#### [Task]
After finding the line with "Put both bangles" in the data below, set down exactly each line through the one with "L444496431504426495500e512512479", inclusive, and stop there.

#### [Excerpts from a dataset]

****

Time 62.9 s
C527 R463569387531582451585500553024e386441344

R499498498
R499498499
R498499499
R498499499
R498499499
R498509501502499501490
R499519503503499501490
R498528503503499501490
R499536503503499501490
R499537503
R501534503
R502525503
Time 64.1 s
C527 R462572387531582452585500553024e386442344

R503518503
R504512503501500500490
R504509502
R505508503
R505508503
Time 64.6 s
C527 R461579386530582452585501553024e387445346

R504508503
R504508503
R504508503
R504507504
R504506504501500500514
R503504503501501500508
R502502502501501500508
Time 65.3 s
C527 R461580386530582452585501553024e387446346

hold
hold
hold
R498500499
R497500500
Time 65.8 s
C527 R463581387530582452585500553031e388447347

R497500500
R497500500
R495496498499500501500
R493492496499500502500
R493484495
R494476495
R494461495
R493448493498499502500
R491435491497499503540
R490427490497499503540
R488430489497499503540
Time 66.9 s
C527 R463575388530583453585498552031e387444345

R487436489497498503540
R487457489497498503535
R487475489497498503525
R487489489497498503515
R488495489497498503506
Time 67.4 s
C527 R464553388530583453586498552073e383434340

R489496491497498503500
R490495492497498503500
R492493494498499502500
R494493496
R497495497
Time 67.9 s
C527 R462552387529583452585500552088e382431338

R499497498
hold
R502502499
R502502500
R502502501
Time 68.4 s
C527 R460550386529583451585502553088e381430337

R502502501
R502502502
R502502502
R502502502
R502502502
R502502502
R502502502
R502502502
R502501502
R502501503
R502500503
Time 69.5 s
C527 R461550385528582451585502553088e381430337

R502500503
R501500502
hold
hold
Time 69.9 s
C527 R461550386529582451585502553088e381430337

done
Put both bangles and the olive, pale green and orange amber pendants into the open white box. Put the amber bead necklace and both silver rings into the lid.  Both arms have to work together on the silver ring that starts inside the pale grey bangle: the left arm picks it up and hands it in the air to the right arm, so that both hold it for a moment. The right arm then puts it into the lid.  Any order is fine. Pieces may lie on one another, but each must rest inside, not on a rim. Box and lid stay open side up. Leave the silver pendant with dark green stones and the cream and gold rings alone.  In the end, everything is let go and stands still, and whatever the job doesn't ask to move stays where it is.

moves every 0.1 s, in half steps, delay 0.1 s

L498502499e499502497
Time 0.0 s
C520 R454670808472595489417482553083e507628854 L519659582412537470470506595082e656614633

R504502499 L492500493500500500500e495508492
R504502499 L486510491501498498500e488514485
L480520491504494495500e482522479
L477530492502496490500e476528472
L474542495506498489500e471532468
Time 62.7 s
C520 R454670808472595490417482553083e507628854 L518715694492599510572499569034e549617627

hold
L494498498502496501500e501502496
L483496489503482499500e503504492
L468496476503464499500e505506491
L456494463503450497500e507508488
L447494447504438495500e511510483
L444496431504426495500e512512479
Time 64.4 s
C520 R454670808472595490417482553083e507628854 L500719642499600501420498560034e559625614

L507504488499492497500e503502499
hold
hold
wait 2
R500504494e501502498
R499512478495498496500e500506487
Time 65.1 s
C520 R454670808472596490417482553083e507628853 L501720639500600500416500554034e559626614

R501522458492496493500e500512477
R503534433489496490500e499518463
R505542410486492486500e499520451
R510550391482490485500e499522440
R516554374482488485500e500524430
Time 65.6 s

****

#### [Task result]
Put both bangles and the olive, pale green and orange amber pendants into the open white box. Put the amber bead necklace and both silver rings into the lid.  Both arms have to work together on the silver ring that starts inside the pale grey bangle: the left arm picks it up and hands it in the air to the right arm, so that both hold it for a moment. The right arm then puts it into the lid.  Any order is fine. Pieces may lie on one another, but each must rest inside, not on a rim. Box and lid stay open side up. Leave the silver pendant with dark green stones and the cream and gold rings alone.  In the end, everything is let go and stands still, and whatever the job doesn't ask to move stays where it is.

moves every 0.1 s, in half steps, delay 0.1 s

L498502499e499502497
Time 0.0 s
C520 R454670808472595489417482553083e507628854 L519659582412537470470506595082e656614633

R504502499 L492500493500500500500e495508492
R504502499 L486510491501498498500e488514485
L480520491504494495500e482522479
L477530492502496490500e476528472
L474542495506498489500e471532468
Time 62.7 s
C520 R454670808472595490417482553083e507628854 L518715694492599510572499569034e549617627

hold
L494498498502496501500e501502496
L483496489503482499500e503504492
L468496476503464499500e505506491
L456494463503450497500e507508488
L447494447504438495500e511510483
L444496431504426495500e512512479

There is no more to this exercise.